Aparte de esto, nosotros le planteamos  a los padres realizar una cirugía para reparar lo que pudiéramos de ambos pies, pero sabiendo que cuando ella cumpliera los 10 años, deberíamos realizar una cirugía definitiva para conseguir unos pies bien alineados, estables y equilibrados muscularmente.

Así lo hicimos y en la cirugía que le hicimos los 5 años, tuvimos que replantear  los trasplantes tendinosos, darles la tensión adecuada. Con esto conseguimos que abandonara definitivamente los obsoletos Dafos que utilizaba. La niña volvió a caminar mucho mejor, no se caía y volvió a su vida familiar normal. Hace un año, ya con 10, le hemos realizado una cirugía definitiva, siguiendo los principios que antes os he descrito. La situación ahora ha cambiado y los pies de la niña son funcionales y aptos para correr y saltar a pesar de su lesión neurológica ya superada.

Más importante y cada vez estoy más convencido, que la división entre cirujanos ortopédicos infantiles y de adultos, en las lesiones de los pies y tobillo o de los pacientes neurológicos.

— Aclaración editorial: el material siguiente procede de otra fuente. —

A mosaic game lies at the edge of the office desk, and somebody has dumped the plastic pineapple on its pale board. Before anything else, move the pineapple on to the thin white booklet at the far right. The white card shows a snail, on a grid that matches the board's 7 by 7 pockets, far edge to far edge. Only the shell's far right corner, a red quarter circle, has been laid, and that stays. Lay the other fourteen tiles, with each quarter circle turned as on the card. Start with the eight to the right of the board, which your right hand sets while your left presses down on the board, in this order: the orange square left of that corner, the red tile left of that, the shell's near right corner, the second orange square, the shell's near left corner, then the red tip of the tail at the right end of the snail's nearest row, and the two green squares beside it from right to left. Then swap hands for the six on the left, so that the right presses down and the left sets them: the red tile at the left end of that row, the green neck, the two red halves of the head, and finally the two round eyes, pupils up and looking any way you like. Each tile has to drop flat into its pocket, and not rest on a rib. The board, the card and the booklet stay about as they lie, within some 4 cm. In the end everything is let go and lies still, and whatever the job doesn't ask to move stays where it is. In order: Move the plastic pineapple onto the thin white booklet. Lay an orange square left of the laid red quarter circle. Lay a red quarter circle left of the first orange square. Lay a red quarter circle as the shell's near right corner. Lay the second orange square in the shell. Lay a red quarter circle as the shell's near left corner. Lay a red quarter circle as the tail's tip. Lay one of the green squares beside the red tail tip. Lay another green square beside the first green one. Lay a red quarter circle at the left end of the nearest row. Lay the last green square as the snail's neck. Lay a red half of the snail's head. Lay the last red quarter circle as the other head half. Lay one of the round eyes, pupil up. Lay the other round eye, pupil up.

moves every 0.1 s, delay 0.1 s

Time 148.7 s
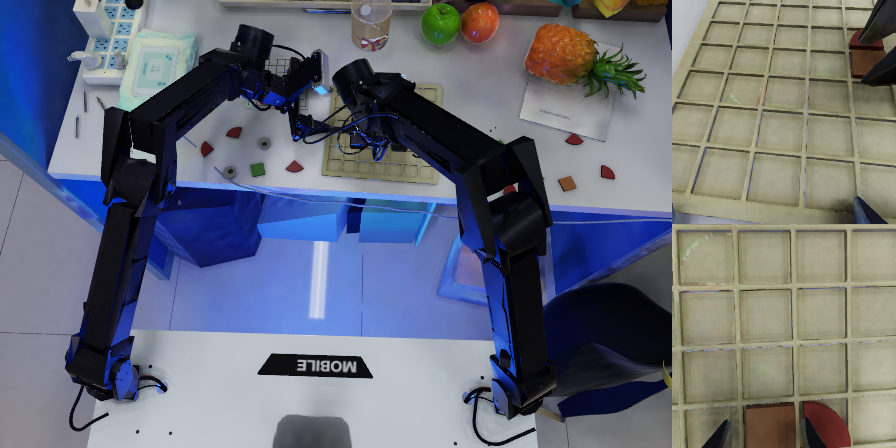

Es una división anticuada, obsoleta y que no cabe en los conceptos que manejamos en el siglo XXI. A parte de este ejemplo, os puede enseñar muchos casos de pacientes con secuelas de pies equino varos o zambos congénitos, que cuando no saben como tratarlos, acaban por ponerles un fijador externo para intentar corregirlo. Hace años nuestros amigos alemanes, abandonaron este tipo de tratamientos, es más tuvieron que operar a la mayoría de los niños que fueron tratados inicialmente con estos fijadores externos. Hay hospitales en nuestro país,  que están tratando a los niños con secuelas de pies zambos congénitos con estos fijadores externos, como si fuera el último grito de la cirugía ortopédica. Como veis los tratamientos en desuso hace más de 10 años en Alemania, son la novedad en España.

Aunque parezca una herejía, no lo es, es una innovación más. Pienso que es preciso ir cambiando esa absurda y anticuada división entre niños y adultos, precisamente para que no ocurra como el caso de la niña que os he contado. Y ser tratados ambos por cirujanos ortopédicos, con una visión y experiencia global, como los cirujanos que trabajamos en el IICOP.

Perdón por extenderme tanto….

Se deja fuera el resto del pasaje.